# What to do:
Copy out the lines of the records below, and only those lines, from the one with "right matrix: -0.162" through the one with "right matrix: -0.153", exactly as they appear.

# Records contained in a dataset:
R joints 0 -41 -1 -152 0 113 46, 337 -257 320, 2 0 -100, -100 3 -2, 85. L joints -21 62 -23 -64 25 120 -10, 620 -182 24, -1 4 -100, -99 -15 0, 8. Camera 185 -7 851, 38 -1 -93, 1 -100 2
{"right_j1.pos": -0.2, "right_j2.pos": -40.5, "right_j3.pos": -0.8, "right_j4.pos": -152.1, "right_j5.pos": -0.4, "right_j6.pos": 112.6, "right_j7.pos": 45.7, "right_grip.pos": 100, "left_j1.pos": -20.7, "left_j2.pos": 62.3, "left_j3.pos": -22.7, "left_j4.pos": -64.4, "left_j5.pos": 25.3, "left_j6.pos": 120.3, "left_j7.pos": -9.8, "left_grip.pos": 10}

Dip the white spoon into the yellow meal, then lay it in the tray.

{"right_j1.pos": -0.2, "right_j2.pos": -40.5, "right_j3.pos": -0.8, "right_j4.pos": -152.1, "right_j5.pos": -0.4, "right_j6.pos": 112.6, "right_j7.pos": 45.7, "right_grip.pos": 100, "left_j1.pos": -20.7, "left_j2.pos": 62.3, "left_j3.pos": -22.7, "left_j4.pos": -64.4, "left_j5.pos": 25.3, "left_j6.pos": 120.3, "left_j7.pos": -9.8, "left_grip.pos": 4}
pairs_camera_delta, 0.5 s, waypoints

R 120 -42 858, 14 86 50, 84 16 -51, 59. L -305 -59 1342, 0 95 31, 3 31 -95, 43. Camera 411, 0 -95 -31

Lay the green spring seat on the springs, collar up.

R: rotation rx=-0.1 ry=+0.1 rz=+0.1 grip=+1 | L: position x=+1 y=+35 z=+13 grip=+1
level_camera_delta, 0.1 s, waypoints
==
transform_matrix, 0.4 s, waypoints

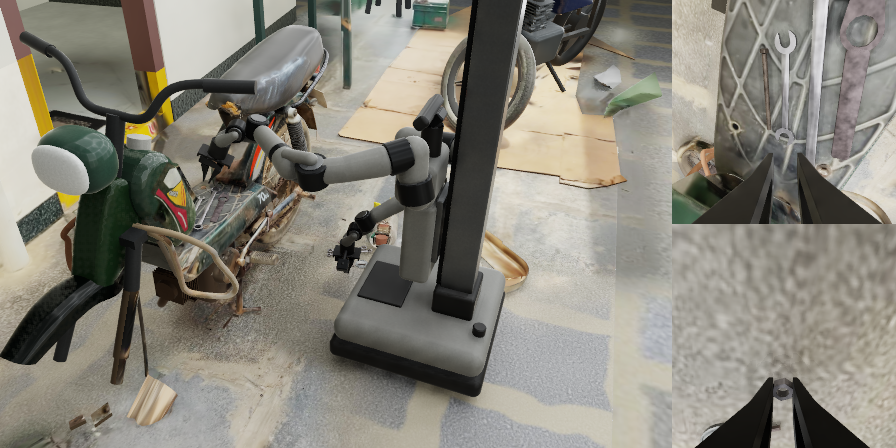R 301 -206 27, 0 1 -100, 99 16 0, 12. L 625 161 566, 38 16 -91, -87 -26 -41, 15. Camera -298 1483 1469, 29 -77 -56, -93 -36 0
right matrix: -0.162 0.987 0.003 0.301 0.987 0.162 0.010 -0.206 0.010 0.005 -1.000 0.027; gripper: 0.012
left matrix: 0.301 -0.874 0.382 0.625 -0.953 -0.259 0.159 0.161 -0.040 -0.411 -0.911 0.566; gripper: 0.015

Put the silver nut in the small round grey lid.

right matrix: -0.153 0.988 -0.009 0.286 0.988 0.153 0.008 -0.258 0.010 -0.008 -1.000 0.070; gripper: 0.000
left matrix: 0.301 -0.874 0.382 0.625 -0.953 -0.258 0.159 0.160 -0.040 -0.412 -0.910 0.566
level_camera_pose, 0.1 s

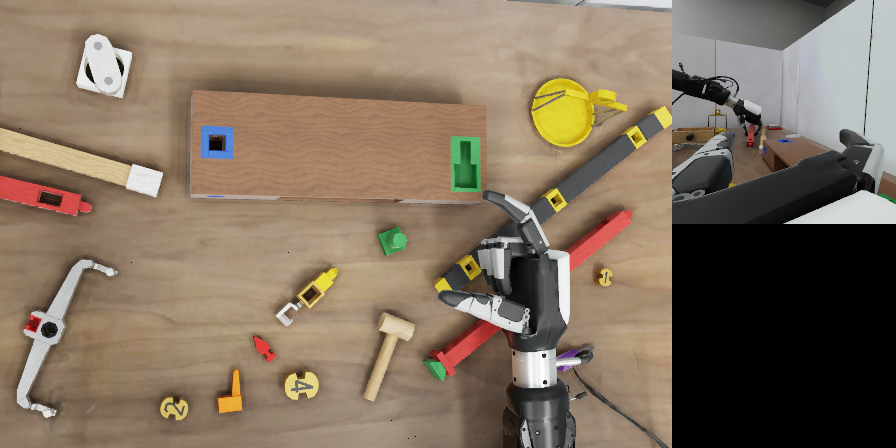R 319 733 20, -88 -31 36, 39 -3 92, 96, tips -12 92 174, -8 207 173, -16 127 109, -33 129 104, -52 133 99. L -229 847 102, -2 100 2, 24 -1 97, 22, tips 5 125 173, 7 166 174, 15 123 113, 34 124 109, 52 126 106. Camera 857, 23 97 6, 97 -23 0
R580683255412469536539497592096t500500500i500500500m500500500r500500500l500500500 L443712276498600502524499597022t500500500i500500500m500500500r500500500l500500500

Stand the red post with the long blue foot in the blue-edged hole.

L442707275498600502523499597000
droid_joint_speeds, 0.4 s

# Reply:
right matrix: -0.162 0.987 0.003 0.301 0.987 0.162 0.010 -0.206 0.010 0.005 -1.000 0.027; gripper: 0.012
left matrix: 0.301 -0.874 0.382 0.625 -0.953 -0.259 0.159 0.161 -0.040 -0.411 -0.911 0.566; gripper: 0.015

Put the silver nut in the small round grey lid.

right matrix: -0.153 0.988 -0.009 0.286 0.988 0.153 0.008 -0.258 0.010 -0.008 -1.000 0.070; gripper: 0.000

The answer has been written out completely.